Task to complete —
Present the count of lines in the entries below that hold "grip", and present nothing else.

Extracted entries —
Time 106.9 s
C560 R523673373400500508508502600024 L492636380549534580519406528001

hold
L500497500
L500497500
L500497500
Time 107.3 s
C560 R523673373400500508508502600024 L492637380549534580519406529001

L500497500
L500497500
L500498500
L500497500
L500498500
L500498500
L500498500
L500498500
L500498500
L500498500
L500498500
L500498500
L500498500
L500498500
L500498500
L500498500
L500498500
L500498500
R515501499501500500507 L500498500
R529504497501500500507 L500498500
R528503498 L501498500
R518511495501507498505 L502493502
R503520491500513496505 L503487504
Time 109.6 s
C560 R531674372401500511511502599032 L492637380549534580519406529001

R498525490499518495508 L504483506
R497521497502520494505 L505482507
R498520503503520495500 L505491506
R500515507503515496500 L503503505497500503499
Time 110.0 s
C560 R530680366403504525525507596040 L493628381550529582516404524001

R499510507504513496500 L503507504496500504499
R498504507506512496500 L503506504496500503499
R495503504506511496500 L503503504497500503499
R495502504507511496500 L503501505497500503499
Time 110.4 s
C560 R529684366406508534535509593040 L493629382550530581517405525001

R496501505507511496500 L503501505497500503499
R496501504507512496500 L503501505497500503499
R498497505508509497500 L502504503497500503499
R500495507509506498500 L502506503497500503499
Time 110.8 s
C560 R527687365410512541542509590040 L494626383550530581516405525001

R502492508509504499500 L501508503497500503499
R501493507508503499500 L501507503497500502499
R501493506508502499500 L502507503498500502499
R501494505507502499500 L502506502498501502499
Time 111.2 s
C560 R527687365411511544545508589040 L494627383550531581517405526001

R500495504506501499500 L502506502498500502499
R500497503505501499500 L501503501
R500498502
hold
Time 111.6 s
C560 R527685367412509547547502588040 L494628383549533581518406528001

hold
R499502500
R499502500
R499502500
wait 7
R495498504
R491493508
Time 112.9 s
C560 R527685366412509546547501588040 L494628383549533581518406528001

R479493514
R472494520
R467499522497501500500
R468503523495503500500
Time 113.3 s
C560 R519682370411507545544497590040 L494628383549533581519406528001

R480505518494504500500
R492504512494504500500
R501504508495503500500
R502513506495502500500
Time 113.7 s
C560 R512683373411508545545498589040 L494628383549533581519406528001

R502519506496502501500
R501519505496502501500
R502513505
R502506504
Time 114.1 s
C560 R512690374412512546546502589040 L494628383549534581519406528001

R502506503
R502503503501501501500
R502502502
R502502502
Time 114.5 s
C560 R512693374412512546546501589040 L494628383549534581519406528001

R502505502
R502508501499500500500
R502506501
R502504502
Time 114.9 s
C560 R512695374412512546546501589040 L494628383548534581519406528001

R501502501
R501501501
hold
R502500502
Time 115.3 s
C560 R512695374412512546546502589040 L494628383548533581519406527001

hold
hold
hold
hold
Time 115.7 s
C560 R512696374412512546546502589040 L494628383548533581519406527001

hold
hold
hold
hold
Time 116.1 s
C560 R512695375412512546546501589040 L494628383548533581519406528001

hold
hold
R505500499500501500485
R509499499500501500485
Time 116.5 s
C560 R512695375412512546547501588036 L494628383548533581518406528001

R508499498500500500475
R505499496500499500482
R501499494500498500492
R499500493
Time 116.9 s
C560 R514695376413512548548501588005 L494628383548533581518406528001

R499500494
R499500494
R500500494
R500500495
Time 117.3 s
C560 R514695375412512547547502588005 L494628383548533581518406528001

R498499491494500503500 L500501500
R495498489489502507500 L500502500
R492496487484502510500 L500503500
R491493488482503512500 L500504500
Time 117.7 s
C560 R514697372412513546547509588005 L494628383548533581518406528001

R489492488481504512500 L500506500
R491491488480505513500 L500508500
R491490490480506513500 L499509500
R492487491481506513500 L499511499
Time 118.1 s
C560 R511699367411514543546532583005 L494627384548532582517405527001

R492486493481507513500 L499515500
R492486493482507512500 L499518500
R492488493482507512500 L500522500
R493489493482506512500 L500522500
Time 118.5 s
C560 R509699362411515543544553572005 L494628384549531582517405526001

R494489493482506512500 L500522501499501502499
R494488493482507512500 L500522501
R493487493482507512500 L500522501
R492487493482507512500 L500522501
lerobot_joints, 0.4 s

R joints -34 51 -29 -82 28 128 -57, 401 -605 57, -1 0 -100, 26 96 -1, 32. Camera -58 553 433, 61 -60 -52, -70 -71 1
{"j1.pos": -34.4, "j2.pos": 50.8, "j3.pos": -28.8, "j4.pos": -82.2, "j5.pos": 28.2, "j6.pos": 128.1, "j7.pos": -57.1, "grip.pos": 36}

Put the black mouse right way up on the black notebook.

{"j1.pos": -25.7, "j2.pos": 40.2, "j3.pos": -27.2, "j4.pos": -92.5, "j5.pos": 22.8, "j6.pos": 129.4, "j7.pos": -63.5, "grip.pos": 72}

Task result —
2